The original founding members of the new service were Abbey (now Santander UK), Alliance & Leicester (now part of Santander UK), Bank of Scotland (including Halifax), Barclays, Citi, Clydesdale Bank (including Yorkshire Bank, both now Virgin Money), The Co-operative Bank, HSBC, Lloyds TSB (now Lloyds Bank and TSB), Nationwide Building Society, Northern Bank (now Danske Bank), Northern Rock (now part of Virgin Money) and The Royal Bank of Scotland (including NatWest and Ulster Bank).

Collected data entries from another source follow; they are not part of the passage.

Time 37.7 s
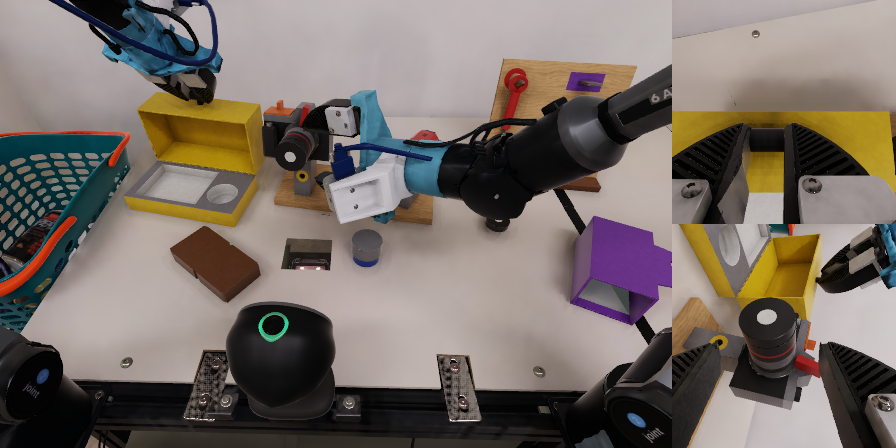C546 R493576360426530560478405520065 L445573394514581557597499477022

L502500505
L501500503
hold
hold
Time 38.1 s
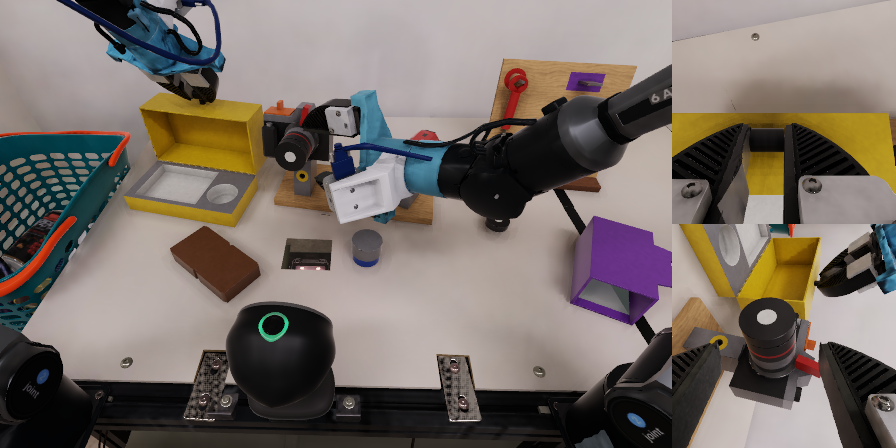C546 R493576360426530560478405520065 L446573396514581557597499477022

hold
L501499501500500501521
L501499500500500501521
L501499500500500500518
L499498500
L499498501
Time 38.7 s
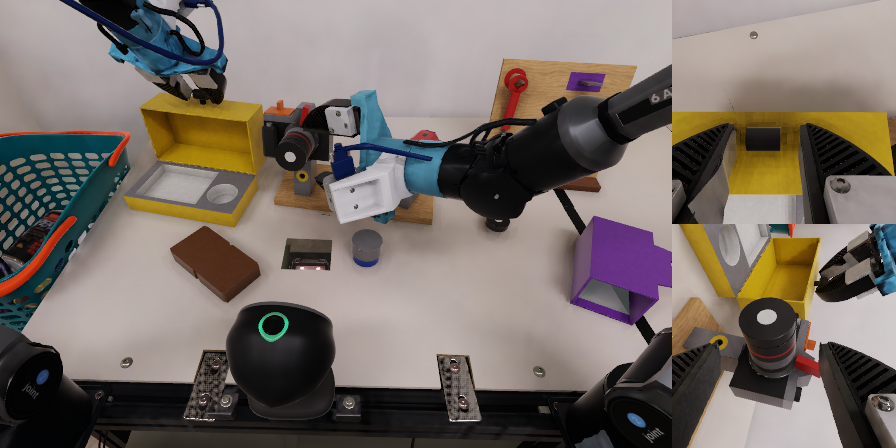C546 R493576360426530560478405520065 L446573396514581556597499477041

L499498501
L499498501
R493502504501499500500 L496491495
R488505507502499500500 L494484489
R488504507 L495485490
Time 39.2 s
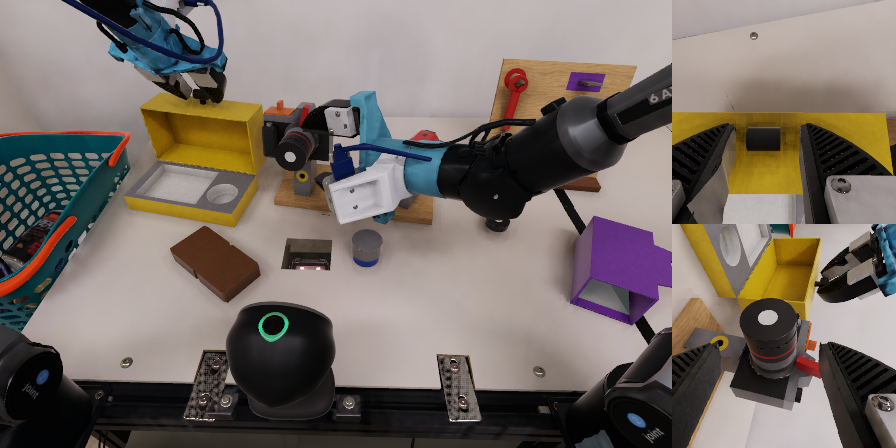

Abbey and Alliance & Leicester merged their membership under Santander UK in February 2011; Bank of Scotland merged their membership into Lloyds Banking Group in September 2011 and Northern Rock resigned from membership in October 2011. The remaining ten members became the initial shareholders of Faster Payments Scheme Limited in November 2011.

In December 2016, Metro Bank joined the system, the first High Street bank to do so since its inception.

Later, in January 2017, Starling Bank joined the service as a direct partner, the first digital-only bank in the system's history.

In February 2018, Ebury became the first to join as a directly connected non settling participant, DCNSp.

In April 2018, TransferWise joined Faster Payments as the first non-bank payment service provider to be a directly connected settling participant, after being the first of its kind to gain access to Bank of England's Real-Time Gross Settlement (RTGS) system.

In February 2019, Equals Money joined Faster Payments as the fourth non-bank to be directly connected. There are now 40 bank and non-bank members.

=== Implementation ===

Following the initial launch of the central infrastructure, work was planned to provide a direct corporate access channel, and the first such payment was made in July 2009. This will ultimately enable businesses to submit large numbers of payments directly into the Faster Payments Service.

From 6 September 2010, the value limit for all payment types was raised to £100,000. The limit is now £1 million. However, "organisations offering the service can set their own limits, depending on how the payment is sent, and the type of account their customer is sending from."

On 1 January 2012, Regulation 70 in the Payment Services Regulations 2009 went into effect, requiring that all standing orders be settled within a day of submission. This shifted about five million payments from the BACS system to FPS, putting monthly volumes above 20 million. FPS handled 967.6 million transactions in 2013, up 19% from the prior year. The total value of transactions in 2013 was £771.4 billion, up 25% over 2012.

== Future ==
In November 2024, the Treasury published a vision paper on the future of national payment infrastructure in the UK. The paper set out how upgrades to the Faster Payments System will be explored, and mooted additional infrastructure which could be made available to leverage the UK's expanding FinTech sector.

In July 2025, Governor of the Bank of England, Andrew Bailey, revealed during his Mansion House speech that the central bank had been tasked with finding a replacement to the Faster Payments System to handle the next generation of consumer payments. He described the Faster Payments System as being part of ageing infrastructure.